Casi me desmayo. ¿Sería posible? ¿Me iban a encerrar? Ignorando a Yunfeng, me liberé y salí corriendo, llegando a la entrada de la residencia Yun en un instante. Efectivamente, los dos guardias me bloquearon el paso. Me detuve, recuperando el aliento, y agarré a Yefeng, que estaba a punto de dar un paso al frente, susurrándole: «Pequeño Ye, volvamos al Jardín Xifeng».
Nubes ebrias, luna ligeramente dormida (Edición revisada) Volumen 3: Si la vida fuera tan hermosa como nuestro primer encuentro - El banquete del palacio imperial (Parte 2)
Número de palabras del capítulo: 5175 Última actualización: 08-12-23 14:41
Banquete en el Palacio Real (Segunda parte)
Tras cambiarme de ropa y almorzar, fui a buscar a Yunfeng. Ruochen ya se había marchado. Como el Viejo Yun me había ordenado no salir de la mansión, sería mejor que Yefeng le entregara un mensaje al zorro al anochecer en lugar de entrar a la fuerza. Hablé con Yunfeng sobre algunos asuntos de la corte y luego regresé al Jardín Xifeng. Suspiro, si Yunfeng también se opone al matrimonio, ¿causará más complicaciones?
Durante varios días seguidos, me quedé en la residencia Yun, yendo y viniendo entre el Jardín de Bambú del Sur y el Jardín de Arce del Oeste. Estaba prácticamente aburrida a morir. Esa noche, Ye Feng le informó a Fox que Fox había retenido a Yun Feng para una conversación privada después del juicio del día siguiente. Oí que la conversación duró mucho, pero mi hermano gemelo no me dijo ni una palabra. No dejaba de decirme que no me preocupara, igual que Fox, como si fueran a cargar con la culpa por mí aunque el cielo se cayera. Pero siempre tuve la sensación de que el asunto del Viejo Yun no era tan sencillo.

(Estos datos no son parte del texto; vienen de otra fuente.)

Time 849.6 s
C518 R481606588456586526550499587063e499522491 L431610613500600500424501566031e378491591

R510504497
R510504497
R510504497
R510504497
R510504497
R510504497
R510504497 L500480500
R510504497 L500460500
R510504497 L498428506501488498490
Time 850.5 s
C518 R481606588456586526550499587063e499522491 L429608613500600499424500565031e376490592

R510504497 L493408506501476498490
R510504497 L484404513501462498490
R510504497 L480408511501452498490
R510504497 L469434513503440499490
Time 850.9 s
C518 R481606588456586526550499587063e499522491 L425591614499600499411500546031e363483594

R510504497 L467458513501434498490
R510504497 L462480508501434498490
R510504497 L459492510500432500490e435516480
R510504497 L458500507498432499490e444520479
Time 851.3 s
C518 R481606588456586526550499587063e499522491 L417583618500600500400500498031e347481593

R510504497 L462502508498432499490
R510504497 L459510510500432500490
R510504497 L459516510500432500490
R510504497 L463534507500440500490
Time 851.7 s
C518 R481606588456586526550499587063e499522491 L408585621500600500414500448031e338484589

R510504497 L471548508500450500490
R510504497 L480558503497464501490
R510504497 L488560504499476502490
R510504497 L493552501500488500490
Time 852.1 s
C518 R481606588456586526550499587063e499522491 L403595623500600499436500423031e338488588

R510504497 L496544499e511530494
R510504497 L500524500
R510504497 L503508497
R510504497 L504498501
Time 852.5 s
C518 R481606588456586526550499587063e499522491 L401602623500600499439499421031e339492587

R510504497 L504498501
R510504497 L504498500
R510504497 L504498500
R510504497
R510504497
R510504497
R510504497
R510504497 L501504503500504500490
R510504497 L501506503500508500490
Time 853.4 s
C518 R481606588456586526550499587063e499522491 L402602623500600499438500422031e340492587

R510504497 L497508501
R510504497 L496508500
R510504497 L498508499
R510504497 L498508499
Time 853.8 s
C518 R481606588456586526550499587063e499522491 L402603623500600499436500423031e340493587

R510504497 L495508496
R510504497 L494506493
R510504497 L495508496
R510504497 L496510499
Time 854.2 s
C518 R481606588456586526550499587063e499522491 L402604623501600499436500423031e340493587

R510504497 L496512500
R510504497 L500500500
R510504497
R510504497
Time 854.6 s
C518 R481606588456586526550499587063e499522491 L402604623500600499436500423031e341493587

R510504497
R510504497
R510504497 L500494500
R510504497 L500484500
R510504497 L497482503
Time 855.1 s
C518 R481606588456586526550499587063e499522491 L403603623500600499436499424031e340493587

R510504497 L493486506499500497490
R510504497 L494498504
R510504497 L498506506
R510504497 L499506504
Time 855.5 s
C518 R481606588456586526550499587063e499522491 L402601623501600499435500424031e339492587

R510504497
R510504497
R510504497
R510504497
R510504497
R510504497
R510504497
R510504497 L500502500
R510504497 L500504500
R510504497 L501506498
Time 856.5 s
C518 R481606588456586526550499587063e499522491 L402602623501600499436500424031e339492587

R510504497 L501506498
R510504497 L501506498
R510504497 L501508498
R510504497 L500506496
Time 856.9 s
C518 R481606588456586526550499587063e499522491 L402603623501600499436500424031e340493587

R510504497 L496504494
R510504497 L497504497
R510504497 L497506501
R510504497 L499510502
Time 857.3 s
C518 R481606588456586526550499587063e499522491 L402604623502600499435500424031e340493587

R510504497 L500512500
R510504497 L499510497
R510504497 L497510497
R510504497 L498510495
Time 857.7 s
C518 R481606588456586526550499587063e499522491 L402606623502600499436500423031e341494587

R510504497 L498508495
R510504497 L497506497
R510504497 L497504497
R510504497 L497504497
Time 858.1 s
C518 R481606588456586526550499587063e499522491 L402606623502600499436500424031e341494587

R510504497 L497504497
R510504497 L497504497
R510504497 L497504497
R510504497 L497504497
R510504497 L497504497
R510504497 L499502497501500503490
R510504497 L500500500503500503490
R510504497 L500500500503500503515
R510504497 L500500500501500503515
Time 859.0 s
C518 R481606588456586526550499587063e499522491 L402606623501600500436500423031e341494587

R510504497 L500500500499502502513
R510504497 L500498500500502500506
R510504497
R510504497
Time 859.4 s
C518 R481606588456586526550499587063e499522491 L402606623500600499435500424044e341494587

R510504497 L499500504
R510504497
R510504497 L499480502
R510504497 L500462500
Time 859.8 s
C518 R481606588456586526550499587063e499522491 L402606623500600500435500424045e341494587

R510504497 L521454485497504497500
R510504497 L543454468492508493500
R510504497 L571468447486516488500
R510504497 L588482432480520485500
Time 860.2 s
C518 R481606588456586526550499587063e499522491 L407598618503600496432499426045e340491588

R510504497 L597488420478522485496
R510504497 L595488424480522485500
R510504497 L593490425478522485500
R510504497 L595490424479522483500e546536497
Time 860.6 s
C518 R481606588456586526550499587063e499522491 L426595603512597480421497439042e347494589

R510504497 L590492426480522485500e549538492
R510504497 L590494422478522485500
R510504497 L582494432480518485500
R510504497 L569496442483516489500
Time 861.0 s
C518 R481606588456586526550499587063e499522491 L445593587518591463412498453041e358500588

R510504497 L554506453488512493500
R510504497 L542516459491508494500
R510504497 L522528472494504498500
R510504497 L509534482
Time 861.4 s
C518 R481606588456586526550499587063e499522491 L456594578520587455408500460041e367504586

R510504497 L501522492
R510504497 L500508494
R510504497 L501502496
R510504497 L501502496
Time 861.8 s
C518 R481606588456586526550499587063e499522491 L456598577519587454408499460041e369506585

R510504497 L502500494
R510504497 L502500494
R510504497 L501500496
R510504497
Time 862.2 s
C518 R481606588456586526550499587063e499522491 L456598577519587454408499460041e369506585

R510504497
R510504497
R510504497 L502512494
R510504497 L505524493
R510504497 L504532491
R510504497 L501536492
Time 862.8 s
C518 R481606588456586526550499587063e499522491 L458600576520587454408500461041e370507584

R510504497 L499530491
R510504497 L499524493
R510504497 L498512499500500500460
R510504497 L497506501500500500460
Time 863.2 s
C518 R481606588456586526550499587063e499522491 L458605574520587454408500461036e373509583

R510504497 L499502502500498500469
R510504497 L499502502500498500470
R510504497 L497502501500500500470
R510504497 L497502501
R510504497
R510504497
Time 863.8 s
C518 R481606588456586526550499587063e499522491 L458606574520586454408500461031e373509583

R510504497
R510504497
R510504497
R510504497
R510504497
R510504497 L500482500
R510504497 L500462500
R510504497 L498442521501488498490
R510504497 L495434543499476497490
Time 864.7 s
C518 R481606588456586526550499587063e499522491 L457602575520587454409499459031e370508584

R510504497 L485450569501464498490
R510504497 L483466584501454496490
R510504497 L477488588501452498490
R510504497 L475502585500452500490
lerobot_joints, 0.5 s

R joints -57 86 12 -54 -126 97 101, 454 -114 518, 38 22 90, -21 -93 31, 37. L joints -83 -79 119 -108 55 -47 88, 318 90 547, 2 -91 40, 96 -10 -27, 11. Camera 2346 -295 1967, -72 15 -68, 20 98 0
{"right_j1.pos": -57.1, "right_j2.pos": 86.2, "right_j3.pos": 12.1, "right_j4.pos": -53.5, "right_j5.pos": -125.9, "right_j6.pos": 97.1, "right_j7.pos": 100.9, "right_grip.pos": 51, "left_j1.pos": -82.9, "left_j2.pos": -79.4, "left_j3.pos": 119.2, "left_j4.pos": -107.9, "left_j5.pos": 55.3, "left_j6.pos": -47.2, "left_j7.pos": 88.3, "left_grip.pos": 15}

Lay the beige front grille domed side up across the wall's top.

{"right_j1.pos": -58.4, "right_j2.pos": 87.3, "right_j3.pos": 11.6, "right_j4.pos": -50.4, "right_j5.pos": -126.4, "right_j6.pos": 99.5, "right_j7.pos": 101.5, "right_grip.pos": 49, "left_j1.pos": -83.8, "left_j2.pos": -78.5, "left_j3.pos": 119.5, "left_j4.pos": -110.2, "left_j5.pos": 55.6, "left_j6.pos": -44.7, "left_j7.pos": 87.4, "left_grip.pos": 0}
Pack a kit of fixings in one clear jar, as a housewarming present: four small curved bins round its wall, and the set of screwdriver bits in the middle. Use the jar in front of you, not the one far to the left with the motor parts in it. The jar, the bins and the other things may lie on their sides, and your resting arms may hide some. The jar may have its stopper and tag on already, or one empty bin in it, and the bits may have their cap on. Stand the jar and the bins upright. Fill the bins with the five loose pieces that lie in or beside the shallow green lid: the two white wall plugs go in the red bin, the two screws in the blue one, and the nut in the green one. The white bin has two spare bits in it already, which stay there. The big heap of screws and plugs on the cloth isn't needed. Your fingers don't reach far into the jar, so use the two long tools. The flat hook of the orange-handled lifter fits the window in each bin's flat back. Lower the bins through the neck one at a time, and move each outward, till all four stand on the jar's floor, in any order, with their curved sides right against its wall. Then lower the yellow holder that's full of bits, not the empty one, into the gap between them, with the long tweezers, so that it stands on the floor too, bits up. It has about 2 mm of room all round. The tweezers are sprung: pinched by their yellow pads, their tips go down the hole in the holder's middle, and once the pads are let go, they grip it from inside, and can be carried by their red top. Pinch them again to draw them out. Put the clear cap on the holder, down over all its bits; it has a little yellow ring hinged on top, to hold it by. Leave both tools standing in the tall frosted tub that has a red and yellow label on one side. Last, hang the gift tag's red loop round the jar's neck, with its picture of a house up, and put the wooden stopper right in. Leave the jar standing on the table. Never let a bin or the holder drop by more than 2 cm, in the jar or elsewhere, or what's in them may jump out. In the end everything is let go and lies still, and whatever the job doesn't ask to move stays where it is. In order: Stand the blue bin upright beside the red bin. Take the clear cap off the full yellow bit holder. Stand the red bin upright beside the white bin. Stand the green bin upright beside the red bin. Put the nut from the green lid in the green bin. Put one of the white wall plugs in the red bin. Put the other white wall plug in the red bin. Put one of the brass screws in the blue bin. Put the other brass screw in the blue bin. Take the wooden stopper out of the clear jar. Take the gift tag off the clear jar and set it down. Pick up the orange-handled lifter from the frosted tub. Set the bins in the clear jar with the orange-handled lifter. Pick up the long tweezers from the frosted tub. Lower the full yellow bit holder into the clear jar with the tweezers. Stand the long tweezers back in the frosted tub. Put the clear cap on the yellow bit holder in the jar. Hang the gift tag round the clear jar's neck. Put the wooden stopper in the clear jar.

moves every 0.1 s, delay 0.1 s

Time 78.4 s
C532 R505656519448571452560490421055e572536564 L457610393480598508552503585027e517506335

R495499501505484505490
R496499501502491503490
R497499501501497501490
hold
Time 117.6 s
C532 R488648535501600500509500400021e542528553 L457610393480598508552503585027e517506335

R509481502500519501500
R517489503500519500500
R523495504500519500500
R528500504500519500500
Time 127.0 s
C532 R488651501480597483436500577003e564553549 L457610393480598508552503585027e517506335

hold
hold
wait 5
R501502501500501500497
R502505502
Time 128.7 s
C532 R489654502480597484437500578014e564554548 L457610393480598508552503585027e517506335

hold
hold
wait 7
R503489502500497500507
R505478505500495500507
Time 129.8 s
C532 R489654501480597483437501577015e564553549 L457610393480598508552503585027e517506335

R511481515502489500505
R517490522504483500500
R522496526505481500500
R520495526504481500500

No me esforzaría por provocar al Viejo Yun. En cambio, aproveché estos últimos días para acercarme a Zhang De y repartí algo de plata en la residencia Yun, dándosela a todos los que conocí y recompensándolos. De todos modos, no era mi dinero el que se estaba gastando.
He oído que Qinglin y los demás han llegado, y el banquete de celebración de la victoria es mañana por la noche. Ay, sigo bajo arresto domiciliario. ¿Eso significa que no tengo que asistir al banquete mañana? ¿Qué estará tramando ese zorro?
Mientras seguía refunfuñando, oyó pasos apresurados que se acercaban desde fuera de la puerta.
"¿Qué pasa, Cui'er?" Estaba aburrida y tumbada en la mesa dibujando a Rukawa Kaede. Ay, sin lápiz, no dibujo nada bien.
—Joven amo, apúrese y reciba el decreto imperial —dijo la criada sin aliento desde la puerta.